Where is my data?


Lately I am playing around with Windows Azure, a cloud based operating system that enables me to program applications that “live” in the cloud provided by Microsoft.

In my opinion cloud computing has huge potential for companies to change there IT structure in a way that is more scalable, reliable and cheaper. But there is one big question that keeps me thinking...

“Where is my data?”

Cloud-based services are highly distributed, accessible from multiple locations, by multiple users and even by multiple third-party service providers when needed. That is where they are designed for.

This results in the fact that the data of your application can be located on one server, or multiple servers. These servers can be hosted, cached and backed-up at different locations based on usage patterns and which cloud service you have chosen.

As Google's chief privacy counsel, Peter Fleischer, recently said, "It's very hard to answer the apparently simple question:

”Where's my data?”

You cannot locate your data, but you can still access it. This brings up a very interesting problem. Assuming your application is not only storing and using your company’s production data, but that of your customers and your personnel.

First of all you need to be aware of the fact that local laws may apply to your data stored on servers within the cloud.
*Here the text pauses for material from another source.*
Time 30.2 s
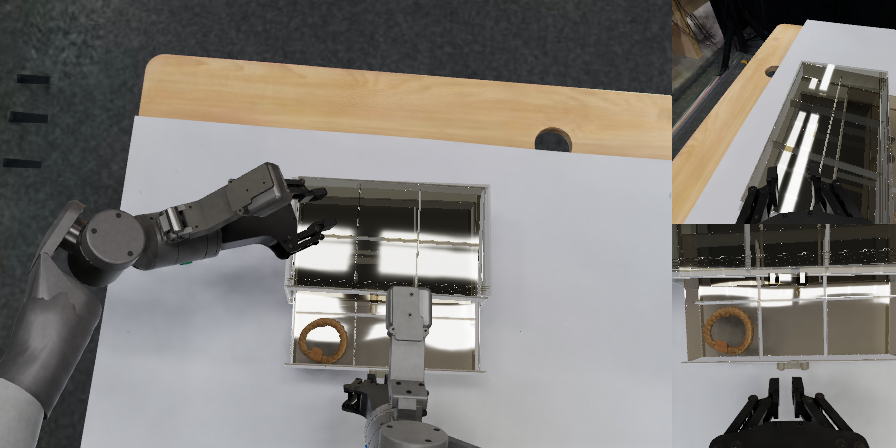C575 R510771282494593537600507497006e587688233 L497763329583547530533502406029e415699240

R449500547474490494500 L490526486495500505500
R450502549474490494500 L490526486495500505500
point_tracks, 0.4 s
Considering the Patriot Act and other USA litigation you might have to think about what this means for accessing your data when it is stored in the USA.

Second you need to be aware of the fact that in order to benefit from the optimized use of infrastructure and resources, cloud computing assumes that your data will be moved geographically. Therefore you will hardly see any cloud computing service offerings that guarantee that your data will never be transferred out of a specific geographical region.

For example Principle 8 of the Data Protection Act in United Kingdom Law states: “Personal data shall not be transferred to a country or territory outside the European Economic Area unless that country or territory ensures an adequate level of protection for the rights and freedoms of data subjects in relation to the processing of personal data.” The EEA includes all countries in the European Union, together with Iceland, Liechtenstein and Norway.

So when all your data is stored and processed within the EEA there will be no issue. Equally, if the service is provided within the approved jurisdictions only there will be no data protection issue (i.e. within Argentina, Guernsey, Isle of Man, Jersey and Switzerland together with Canada and the USA in certain circumstances).

This sounds good in theory, but in reality you will need to work in a situation where your data will be stored and processed on any number of servers in any number of jurisdictions worldwide.

In the end you will have the responsibility to ensure that you comply with national and international law and that adequate protection is given to your data within the cloud. But it will be very difficult to do this when you do not have the answer to the apparently simple question:

“Where is my data?”

Related Posts:

About the Author:

My name is Henrico Dolfing (@henricodolfing). Dutch by birth, I lived in the Netherlands, Germany and the USA. Currently I am living in Zurich, Switzerland. I'm working as a consultant on Enterprise Collaboration and CRM solutions. henricodolfing.com is my personal blog were I talk about SharePoint, Enterprise Collaboration, Presentations and Visualization. In my spare time I read, run, SCUBA dive and sail. I'm on my way of learning new things every day and this guest post at Jeff's blog is part of that process. Not to mention great fun on its own.

Comments

Saqib Ali said…
The beauty of the Cloud Computing paradigm is that the customer doesn't have to worry about the exact location of the data, as long as the provider can guarantee the "Confidentiality", Integrity and the Availability. In fact I prefer if the contract between the customer and the cloud computing provider doesn't include the clause about the exact location of the data. This gives the provider the agility and nimbleness during disaster recovery.


Confidentiality needs to be addressed. But I don't think "home-grown" clouds is the way to go. There are other ways to address the issue of confidentiality.

One way would be to use Host Proof Hosting Pattern. Though it requires considerable amount of computing power on the client side, it can certainly be used for small amount of data e.g. Personally Identifiable Information etc.
Anonymous said…
There are some major differences between Google's cloud and Microsoft's cloud. Whereas the question "Where's my data?" is a tough question to answer with Google, you have the ability to "pin" your data to datacenters in specific areas in Microsoft's cloud. This would resolve most of the problems mentioned in your article.
Thanks for clearing that up, especially the part about the Data protection act. It's a tricky business to make your information accessible to whomever needs it (within your workforce, of course) and still keep it from falling into the wrong hands.